L’EXTRAORDINAIRE HISTOIRE DES CORAUX
Les coraux sont aussi mystérieux que magiques. Ils remontent à près de 600 millions d’années. On les retrouve dans les écrits de la Grèce antique chez Aristote, qui les regroupe sous le genre d’«orties de mer » aux côtés des méduses, et dans les Métamorphoses d’Ovide, au travers du mythe de Persée et d’Andromède, où le regard de la Gorgone Méduse (corail en grec : « Gorgeia ») les pétrifia, donnant naissance à des algues molles qui durcissent à l'air.
Au Moyen Âge, la croyance suggérait de cacher dans sa bourse ou dans sa poche un morceau de corail en guise de talisman contre la sorcellerie.

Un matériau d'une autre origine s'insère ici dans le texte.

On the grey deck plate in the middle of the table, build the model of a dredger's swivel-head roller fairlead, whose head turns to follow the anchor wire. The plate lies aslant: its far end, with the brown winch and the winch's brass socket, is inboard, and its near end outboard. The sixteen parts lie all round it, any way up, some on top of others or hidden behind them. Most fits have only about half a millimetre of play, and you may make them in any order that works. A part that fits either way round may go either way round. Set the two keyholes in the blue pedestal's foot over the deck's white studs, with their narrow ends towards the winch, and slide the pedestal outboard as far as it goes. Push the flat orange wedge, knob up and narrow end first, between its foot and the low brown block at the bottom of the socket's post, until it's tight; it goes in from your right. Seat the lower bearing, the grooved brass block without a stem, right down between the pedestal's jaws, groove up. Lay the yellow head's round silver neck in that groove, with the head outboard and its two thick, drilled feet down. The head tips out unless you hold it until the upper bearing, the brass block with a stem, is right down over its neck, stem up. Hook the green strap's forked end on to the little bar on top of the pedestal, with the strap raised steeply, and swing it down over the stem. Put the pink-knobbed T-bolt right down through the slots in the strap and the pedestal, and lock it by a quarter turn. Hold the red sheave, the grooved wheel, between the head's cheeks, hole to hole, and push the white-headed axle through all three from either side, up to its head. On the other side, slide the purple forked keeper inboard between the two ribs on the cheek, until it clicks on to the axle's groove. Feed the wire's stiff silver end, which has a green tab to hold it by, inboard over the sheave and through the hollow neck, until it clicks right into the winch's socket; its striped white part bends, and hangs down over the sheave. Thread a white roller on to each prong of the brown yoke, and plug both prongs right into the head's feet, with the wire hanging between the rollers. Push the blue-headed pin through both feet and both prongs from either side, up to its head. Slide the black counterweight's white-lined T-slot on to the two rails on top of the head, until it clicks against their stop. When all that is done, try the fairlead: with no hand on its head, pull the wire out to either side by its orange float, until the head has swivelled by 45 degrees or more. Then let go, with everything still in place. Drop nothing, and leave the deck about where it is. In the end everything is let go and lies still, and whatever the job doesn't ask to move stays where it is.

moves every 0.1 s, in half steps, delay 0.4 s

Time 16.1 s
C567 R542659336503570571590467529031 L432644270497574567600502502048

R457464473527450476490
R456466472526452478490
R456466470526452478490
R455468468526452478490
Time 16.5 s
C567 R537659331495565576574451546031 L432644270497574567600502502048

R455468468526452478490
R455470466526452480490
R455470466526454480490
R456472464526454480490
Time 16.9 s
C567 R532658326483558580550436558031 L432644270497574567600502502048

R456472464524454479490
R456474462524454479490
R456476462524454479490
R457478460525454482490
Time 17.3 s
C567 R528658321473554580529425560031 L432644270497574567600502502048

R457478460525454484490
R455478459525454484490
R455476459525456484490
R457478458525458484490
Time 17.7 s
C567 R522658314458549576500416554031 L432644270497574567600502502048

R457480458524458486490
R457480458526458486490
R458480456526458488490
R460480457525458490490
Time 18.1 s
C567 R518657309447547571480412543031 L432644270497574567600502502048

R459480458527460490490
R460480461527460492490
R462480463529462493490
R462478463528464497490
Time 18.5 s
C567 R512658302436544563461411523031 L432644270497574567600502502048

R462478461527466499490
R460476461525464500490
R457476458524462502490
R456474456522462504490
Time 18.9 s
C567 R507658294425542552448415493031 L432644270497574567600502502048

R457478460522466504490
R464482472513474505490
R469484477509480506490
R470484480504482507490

Aujourd’hui, nous savons que le corail est à la fois un animal, un végétal et un minéral qui appartient à la famille des cnidaires (groupe d'animaux marins, ou, plus rarement, d'eau douce, au corps mou, simple, constitué d'une bouche entourée de tentacules).
Le mode de vie des coraux semble rythmé par deux activités principales : se nourrir, et participer à la construction du squelette commun à la colonie (les coraux solitaires sont plutôt rares). Ils sont de ce fait à la recherche de la lumière.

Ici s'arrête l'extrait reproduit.